Musée des Arts Appliqués
Un petit musée qui donne à voir l’art de vivre de la noblesse et de la bourgeoisie des Balkans au travers d’une collection de meubles, d’objets et de vaisselle. Sympathique, une bande sonore met de la vie dans les salons et la salle à manger où des rires éclatent, des verres tintent et des pas s’éloignent sur le plancher grinçant laissant imaginer une ambiance fin XIXe- début XXe siècle. Des expositions temporaires ont lieu au rez-de-chaussée.
18 Vuka Karadzica. Tél. : +381 (0)11 2626 841. www.mpu.rs.

Où manger ?

Moritz Eis
Des glaces et des sorbets bio, sans colorant, à base de fruits et de légumes locaux… Un régal !
Vuka Karadzica 9. Tél. : +381 (0)60 5544455. moritzeis.com.

Mandarina Cake Shop
Krsto Radovic, un ancien du restaurant de l’Hôtel Square Nine, a monté sa pâtisserie qui fait des heureux tous les jours. Un bonheur pour les yeux et le palais.
Gracanicka 16. www.mandarinacakeshop.rs.

Ambar Restaurant
C’est l’adresse glamour de Savamala où les habitués dépassent la vingtaine. Côté carte, le chef excelle en revisitant à sa façon les classiques de la table Serbe.

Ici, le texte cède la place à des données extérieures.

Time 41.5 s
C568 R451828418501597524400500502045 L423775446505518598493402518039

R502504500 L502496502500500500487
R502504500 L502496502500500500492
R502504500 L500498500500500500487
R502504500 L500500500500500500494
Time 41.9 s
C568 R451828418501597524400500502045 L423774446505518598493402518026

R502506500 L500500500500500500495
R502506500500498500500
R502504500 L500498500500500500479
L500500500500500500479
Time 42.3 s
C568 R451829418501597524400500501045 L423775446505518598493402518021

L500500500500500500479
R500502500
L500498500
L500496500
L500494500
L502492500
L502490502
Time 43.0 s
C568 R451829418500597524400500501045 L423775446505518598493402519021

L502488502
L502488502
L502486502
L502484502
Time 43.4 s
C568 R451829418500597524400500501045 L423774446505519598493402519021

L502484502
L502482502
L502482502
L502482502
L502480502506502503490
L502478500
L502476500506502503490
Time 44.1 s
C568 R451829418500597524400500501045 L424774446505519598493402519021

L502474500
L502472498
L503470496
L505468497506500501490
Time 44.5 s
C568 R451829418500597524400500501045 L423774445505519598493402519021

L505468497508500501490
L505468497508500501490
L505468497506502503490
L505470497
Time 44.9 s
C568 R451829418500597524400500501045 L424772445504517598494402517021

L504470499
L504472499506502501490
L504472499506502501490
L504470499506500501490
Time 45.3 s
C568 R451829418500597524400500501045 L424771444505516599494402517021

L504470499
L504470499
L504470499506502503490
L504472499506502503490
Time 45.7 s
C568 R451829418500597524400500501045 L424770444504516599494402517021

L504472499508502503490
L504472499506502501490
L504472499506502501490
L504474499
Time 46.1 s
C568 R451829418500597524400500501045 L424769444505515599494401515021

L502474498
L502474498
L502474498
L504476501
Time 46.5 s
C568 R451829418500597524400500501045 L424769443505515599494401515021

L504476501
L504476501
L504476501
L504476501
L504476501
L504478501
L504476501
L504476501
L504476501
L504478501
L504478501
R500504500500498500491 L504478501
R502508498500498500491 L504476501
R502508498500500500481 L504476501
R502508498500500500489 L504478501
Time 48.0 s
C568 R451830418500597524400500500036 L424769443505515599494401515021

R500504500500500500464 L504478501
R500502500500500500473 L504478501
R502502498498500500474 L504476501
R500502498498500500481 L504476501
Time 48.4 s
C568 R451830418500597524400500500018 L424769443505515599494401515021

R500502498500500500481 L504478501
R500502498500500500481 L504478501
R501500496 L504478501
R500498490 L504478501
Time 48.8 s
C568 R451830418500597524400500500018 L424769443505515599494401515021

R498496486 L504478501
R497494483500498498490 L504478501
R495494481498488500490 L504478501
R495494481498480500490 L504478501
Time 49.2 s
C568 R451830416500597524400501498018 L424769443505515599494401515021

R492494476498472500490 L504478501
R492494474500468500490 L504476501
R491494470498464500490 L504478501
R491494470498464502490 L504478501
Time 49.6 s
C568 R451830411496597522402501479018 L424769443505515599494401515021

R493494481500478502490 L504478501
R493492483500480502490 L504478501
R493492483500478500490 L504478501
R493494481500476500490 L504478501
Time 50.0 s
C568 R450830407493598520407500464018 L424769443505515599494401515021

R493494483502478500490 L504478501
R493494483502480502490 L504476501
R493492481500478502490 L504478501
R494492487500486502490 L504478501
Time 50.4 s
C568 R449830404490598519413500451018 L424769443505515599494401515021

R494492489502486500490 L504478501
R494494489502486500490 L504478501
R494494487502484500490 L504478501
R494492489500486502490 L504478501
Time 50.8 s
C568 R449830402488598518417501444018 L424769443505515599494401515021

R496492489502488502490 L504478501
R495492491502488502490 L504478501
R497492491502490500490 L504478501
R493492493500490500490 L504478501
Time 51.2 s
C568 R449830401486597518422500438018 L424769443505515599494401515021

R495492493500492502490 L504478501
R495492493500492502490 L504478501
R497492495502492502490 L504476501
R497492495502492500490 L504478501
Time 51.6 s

Côté musique, le week-end, le DJ offre un très bon son… un peu trop fort pour un dîner.
Karadordeva 2-4. Tél. : +381 (0)11 3286637. www.ambarrestaurant.com.

Ima Dana
Dans le Montmartre local, le restaurant offre une fenêtre sur le Belgrade de la belle époque où intellectuels et artistes se retrouvaient. Ce n’est sans doute pas la meilleure table mais l’ambiance musicale vaut bien largement de s’y arrêter.
Skadarska 38. Tél. : +381 (0)11 723 44 22. www.restoran-imadana.rs.

Shopping

Dub
Des kilims de Pirot, des assiettes vintage, des trousses pour enfant des années 50… Une malle à trésors où l’on apprendra tous les secrets des tapis locaux – entre autre !
Zetska 13. +381 (0)63 11 31 505.

All Nut
Dans le Design Center, cette boutique est un rêve qui chatouille les sens. On y vend des cosmétiques faits à la main, à base d’huile de prune, d’abricot et de noix.
Cumicevo Sokace 25. Tél. : +381 (0)60 44 24 777. www.facebook.com/allnutbelgrade.

Makadam
Petit nouveau, ce magasin- bar à vin décline une sélection de produits d’artisanat hauts de gamme. Incontournable comme le quartier, l’un des plus vieux de la ville.
Kosancicev Venac 20. +381 (0)11 26 30 272. www.makadam.rs.

À lire

– Histoire de Belgrade, de Jean-Christophe Buisson, éditions Perrin.
– Serbie, Mythologies balkaniques, de Gaëlle Pério Valero, éditions Nevicata.
– Fudbalski Klub Jugoslavija, de Christophe Calais et Alban Traquet, éditions Neus.